New Ways to Track Your Teen Online

Free software helps parents monitor and navigate their kids' Web footprints.

ByABC News via GMA logo
April 26, 2009, 4:40 PM

April 27, 2009— -- Parents habitually are warned to monitor their children's online activities. They are told to put the computer in a central location, limit kids' hours online and to warn them of the dangers of the Internet.

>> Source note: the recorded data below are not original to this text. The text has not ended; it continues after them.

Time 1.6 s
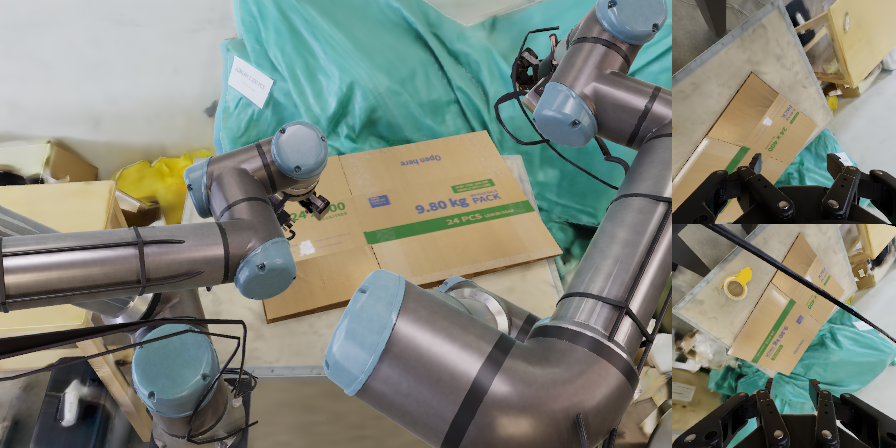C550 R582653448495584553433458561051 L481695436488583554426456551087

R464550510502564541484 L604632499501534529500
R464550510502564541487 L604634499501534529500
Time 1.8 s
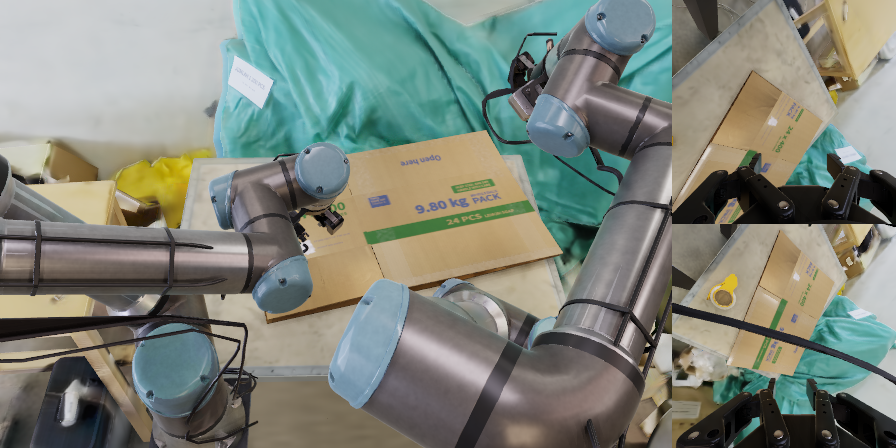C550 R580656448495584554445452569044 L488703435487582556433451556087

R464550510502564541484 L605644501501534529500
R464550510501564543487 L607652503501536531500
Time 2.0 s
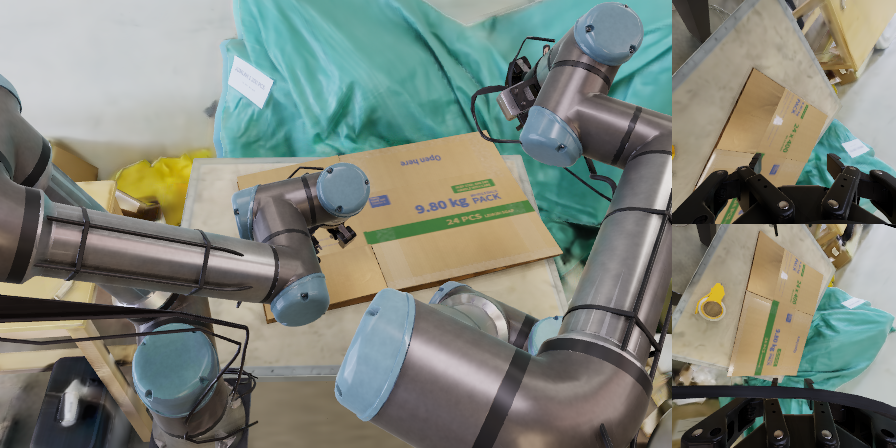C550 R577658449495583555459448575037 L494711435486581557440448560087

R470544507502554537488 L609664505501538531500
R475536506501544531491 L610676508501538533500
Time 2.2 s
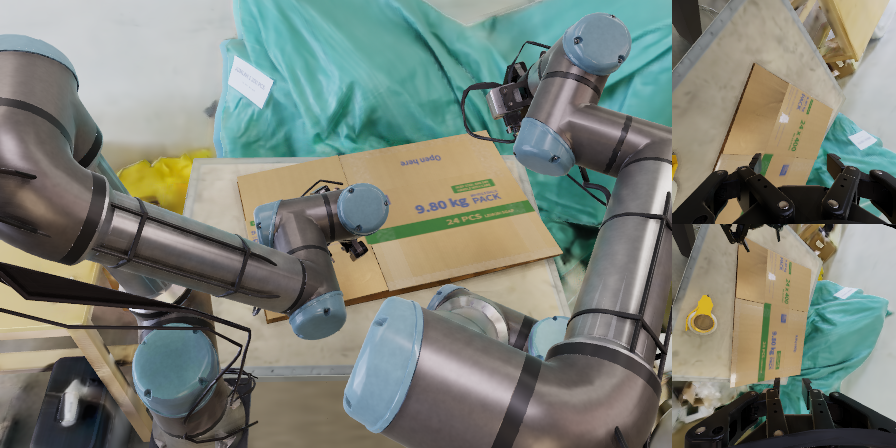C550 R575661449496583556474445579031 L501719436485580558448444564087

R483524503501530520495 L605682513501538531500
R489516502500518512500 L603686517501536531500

The problem is a lot of those precautionary actions do nothing to keep kids out of trouble or keep parents from worrying.

As a result, many parents have taken the more invasive step of monitoring every click kids make with monitoring software that records Web sites visited, instant messaging and chat conversations, and e-mails.

The problem here is that kids click around the Web at warp speed. A parent tracking all those sites, the extraneous ads that get listed and the endless drivel of teenage chats will eventually suffer from monitoring fatigue. Parents can't find meaning in the crush of data that monitoring software provides: too many Web sites and not enough time to figure out if the sites are appropriate.

But a new free product from Symantec wants to help. OnlineFamily.Norton.com provides a free software program that streamlines the data from all your computers, so even nontechie parents can figure out if their kids are getting in trouble online.

Instead of a confusing list of hundreds of web addresses, objectionable sites are highlighted for parents to review and block.

"Parents get the option here not only of seeing all the activity, but anything requiring parental attention shows up in red," said Symantec's Internet safety advocate Marian Merritt.

While parents can look at all the sites kids visit, the best feature of the program is that you can choose to flag just the questionable sites. In the past, monitoring software programs listed hundreds of links that just confused parents: Web addresses of all the pop-up ads, embedded content and the sites known to be kid-friendly.

With this product, parents can opt to just see the stuff that the advisory board at Symantec deems questionable.

Mom or dad can also search through instant messaging conversations, and check Facebook or Myspace profiles.

"With this service you can not only see which social networking sites your children are visiting but what accounts they're opening, what names they're using even the age that they're putting in as theirs," Merritt said.